Jazz at Lincoln Center (vacant/Adobe)
Jazz at Lincoln Center (vacant/Adobe)

Jazz at Lincoln Center is one of the world’s leading jazz institutions, a presenter, teacher, and advocate for jazz. It’s the home of the Jazz at Lincoln Center Orchestra with Wynton Marsalis (JLCO), and Dizzy’s Club supper club where you can enjoy great jazz nightly with some sweet gumbo and world-class views of Central Park.

Thank you for sponsoring New York Latin Culture Magazine!

Latin Culture at Jazz at Lincoln Center

JANUARY

Jazz Showcases

The Unity Jazz Festival is a jazz showcase for booking agents from the APAP Association of Performing Arts Professionals convention which is in town. This season is headlined by Trinidadian soca fusion band Kes and Friends, and features many great African American and Latin artists.
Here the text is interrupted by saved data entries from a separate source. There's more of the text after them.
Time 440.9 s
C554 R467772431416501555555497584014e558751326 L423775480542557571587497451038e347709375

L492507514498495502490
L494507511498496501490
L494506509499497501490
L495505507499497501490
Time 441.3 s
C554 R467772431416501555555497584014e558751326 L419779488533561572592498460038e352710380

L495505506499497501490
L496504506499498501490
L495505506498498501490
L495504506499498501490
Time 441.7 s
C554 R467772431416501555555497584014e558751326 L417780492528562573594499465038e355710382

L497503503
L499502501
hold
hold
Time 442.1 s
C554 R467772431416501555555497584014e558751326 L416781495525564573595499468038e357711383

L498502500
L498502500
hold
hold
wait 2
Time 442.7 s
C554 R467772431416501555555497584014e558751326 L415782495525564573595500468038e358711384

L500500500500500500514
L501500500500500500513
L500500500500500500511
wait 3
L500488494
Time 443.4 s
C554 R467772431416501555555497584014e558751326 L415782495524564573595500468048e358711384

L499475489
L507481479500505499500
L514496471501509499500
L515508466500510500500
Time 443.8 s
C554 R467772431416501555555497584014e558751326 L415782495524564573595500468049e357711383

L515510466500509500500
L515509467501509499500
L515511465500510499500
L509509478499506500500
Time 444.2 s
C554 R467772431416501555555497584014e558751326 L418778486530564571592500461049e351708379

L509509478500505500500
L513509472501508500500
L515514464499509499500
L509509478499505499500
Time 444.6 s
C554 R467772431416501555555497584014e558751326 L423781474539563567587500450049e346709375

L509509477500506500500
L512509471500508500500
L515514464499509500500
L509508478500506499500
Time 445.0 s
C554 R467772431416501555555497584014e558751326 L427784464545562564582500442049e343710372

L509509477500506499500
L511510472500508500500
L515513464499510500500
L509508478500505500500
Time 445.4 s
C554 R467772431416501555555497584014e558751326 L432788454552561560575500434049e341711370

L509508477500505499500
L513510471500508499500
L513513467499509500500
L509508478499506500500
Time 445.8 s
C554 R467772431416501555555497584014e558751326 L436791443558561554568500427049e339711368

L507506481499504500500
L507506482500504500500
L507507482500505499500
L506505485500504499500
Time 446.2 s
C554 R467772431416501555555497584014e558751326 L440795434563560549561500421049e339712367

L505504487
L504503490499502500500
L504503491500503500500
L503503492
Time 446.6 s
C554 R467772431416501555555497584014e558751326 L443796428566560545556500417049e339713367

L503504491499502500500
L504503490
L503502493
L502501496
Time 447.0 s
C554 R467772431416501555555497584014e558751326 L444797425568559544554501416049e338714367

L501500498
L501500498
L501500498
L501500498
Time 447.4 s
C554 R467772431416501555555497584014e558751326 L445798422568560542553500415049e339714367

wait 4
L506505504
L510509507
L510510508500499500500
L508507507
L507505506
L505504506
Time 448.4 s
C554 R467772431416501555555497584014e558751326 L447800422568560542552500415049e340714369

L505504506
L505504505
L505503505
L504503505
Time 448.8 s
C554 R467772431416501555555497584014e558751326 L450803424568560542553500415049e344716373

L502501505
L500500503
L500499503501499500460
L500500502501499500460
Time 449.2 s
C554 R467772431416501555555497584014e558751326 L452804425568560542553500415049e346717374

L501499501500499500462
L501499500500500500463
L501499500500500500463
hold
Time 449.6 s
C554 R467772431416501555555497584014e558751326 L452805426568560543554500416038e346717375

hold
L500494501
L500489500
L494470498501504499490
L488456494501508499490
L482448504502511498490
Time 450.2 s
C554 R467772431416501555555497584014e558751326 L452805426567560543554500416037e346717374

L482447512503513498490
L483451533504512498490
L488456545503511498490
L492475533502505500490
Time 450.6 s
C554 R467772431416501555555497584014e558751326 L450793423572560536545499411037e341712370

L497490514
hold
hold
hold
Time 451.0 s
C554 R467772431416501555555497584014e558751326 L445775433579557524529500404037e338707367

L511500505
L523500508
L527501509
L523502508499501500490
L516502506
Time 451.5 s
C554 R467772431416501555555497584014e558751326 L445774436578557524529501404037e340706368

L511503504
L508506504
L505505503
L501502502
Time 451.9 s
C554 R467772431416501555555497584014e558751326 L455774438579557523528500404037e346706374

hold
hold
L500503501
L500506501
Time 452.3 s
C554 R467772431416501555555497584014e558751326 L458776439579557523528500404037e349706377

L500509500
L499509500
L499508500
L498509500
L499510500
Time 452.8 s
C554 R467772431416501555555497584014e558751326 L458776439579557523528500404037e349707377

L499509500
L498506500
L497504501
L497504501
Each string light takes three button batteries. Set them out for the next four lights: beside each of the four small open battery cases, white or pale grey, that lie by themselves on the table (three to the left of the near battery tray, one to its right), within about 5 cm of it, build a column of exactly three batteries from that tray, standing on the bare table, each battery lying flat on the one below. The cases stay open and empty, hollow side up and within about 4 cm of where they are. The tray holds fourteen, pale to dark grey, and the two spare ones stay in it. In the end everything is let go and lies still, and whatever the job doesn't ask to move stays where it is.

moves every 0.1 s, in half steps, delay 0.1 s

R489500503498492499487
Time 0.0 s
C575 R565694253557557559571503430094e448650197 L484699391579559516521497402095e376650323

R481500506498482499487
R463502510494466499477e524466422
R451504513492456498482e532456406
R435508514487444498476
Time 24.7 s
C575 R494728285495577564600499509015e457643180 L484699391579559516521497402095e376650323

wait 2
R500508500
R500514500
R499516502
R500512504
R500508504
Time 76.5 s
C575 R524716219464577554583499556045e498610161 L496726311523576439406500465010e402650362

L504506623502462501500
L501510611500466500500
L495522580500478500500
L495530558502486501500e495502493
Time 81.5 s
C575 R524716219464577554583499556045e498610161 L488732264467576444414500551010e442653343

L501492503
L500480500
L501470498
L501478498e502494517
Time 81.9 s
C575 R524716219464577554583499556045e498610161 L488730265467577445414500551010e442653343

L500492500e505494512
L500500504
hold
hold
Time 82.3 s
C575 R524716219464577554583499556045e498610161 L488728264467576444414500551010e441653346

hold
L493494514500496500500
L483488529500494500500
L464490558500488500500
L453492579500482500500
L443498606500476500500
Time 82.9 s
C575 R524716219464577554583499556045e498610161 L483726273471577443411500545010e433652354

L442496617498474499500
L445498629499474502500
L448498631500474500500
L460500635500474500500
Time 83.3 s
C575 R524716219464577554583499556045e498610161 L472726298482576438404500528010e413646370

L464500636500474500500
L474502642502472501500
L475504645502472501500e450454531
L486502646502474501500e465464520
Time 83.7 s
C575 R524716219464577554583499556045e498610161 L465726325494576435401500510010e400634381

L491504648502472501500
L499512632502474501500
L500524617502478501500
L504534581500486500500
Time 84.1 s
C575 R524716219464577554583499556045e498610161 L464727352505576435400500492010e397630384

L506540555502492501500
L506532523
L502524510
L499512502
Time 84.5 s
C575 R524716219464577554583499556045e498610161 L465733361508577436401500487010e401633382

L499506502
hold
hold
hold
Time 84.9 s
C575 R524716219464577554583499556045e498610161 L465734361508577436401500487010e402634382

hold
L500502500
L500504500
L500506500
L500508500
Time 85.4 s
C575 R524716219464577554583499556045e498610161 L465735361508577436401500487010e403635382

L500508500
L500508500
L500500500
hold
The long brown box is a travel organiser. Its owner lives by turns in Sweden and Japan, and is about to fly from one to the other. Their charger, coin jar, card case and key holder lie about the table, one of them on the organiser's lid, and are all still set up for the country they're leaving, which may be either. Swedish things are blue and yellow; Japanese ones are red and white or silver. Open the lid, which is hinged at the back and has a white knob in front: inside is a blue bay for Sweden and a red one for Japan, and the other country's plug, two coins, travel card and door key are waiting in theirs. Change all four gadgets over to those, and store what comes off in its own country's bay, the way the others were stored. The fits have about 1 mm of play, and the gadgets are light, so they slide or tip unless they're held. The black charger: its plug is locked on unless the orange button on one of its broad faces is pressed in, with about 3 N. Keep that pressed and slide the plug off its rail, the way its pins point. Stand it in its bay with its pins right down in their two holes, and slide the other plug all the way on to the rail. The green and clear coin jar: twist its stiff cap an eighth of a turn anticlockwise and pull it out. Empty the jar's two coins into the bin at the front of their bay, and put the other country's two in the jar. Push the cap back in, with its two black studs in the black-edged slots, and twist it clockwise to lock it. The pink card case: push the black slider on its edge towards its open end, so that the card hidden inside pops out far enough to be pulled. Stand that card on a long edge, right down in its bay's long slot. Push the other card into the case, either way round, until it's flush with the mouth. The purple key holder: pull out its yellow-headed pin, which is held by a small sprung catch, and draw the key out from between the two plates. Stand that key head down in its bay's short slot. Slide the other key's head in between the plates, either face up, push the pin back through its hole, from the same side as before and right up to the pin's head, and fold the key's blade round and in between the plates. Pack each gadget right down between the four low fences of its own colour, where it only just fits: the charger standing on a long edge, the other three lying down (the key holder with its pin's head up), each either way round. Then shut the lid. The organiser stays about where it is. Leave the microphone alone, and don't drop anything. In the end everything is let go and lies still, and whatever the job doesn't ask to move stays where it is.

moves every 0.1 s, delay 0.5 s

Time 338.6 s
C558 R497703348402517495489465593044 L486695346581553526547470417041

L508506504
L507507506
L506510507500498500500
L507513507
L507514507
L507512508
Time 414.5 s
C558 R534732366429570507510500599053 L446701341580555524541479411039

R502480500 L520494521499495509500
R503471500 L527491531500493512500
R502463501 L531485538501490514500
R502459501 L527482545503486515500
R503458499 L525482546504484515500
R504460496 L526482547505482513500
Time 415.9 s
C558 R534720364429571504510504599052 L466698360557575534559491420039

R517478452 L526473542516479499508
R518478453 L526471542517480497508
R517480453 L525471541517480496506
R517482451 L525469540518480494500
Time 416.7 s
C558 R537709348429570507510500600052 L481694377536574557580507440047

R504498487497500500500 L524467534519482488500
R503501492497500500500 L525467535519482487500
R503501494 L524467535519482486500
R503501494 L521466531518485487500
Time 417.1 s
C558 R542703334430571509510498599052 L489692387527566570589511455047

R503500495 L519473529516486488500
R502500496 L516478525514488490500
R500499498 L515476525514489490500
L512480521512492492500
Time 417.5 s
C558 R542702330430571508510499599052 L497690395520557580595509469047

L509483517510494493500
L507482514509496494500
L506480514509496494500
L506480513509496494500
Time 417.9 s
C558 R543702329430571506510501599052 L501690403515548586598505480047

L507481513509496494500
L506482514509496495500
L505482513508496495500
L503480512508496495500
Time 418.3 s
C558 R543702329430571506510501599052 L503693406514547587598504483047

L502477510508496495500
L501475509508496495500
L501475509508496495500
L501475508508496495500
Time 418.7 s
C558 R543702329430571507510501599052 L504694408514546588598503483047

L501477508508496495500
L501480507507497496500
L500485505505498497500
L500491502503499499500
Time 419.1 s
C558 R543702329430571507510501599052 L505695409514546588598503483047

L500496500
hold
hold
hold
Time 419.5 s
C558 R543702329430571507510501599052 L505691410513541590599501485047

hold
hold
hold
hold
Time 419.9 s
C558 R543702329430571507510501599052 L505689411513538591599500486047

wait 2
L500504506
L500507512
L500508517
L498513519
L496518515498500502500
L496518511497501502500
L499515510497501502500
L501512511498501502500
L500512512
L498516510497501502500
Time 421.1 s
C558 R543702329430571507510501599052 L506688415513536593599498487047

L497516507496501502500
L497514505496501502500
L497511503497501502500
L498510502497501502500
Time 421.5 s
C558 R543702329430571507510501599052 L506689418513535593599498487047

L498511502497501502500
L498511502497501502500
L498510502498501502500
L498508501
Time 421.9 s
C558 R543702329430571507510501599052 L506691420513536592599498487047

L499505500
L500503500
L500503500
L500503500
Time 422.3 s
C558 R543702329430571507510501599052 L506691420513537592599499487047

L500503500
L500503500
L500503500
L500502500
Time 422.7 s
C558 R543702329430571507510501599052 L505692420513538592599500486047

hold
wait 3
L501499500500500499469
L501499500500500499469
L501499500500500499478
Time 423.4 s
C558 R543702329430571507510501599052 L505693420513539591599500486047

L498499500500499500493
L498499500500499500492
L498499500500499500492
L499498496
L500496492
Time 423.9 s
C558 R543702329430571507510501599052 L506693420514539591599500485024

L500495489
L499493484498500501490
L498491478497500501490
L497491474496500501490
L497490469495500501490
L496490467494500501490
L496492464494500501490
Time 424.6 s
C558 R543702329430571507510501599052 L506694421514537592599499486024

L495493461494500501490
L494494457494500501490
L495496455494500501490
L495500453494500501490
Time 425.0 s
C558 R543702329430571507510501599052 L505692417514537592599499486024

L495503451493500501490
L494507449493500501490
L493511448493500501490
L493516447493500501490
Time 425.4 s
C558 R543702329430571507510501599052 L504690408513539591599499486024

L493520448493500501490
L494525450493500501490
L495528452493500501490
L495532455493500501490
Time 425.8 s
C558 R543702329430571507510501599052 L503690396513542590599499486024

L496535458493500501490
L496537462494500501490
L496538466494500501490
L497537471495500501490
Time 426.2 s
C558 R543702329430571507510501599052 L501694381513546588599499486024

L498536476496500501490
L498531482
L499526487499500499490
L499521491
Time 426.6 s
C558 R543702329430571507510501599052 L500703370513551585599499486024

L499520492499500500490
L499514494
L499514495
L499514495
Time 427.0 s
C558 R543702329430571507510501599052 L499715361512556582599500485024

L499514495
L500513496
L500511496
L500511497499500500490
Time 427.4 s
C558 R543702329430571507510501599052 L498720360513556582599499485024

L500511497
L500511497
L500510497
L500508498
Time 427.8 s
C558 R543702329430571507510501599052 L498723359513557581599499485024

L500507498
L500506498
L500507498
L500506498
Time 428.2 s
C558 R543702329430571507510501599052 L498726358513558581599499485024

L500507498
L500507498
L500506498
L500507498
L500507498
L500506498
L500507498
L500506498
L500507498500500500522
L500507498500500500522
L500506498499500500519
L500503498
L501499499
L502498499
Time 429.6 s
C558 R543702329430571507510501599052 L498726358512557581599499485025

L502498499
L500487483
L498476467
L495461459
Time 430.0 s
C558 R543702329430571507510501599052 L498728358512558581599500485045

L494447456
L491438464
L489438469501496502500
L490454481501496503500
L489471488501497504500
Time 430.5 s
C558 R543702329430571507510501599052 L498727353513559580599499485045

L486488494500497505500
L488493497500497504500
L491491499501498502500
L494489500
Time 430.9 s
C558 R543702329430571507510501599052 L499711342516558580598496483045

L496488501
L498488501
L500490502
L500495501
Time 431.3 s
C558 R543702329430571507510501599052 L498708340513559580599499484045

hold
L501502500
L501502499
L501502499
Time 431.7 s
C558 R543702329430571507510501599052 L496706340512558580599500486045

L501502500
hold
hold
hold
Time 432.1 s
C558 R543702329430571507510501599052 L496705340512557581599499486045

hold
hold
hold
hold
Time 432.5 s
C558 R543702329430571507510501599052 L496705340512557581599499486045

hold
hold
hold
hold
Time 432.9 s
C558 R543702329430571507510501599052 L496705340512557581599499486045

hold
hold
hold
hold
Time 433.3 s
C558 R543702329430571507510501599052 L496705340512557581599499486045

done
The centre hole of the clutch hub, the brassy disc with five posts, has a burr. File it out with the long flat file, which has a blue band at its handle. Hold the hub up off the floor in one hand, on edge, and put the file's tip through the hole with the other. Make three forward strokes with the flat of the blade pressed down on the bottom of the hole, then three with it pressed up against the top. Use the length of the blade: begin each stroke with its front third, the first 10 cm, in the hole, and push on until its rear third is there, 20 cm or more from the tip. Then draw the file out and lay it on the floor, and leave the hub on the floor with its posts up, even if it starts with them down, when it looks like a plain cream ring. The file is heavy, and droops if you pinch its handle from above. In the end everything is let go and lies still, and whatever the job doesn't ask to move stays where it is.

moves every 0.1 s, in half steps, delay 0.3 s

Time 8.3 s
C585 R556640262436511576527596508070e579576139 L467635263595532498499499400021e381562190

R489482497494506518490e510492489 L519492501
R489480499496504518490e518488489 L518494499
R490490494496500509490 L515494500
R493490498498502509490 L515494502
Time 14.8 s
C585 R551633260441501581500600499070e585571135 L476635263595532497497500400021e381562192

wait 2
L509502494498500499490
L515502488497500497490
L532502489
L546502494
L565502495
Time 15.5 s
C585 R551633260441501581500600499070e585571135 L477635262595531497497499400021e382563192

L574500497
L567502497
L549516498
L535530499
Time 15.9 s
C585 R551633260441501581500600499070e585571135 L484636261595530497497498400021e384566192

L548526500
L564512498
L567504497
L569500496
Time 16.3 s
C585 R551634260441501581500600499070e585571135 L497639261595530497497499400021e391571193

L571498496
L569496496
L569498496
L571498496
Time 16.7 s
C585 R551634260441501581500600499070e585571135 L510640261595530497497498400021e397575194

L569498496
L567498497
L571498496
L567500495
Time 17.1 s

The first night is more world focused, the second is more Caribbean.

You may not know all the artists, but many are giants in their traditions. It’s special to see them all on one or two nights, united in jazz. Perhaps that’s the meaning of the Festival’s title. It’s an expression of the African American community’s unity with all members of the African Diaspora, which in the Americas includes the Indigenous world, and many other cultures you might not expect. Jazz has gone universal.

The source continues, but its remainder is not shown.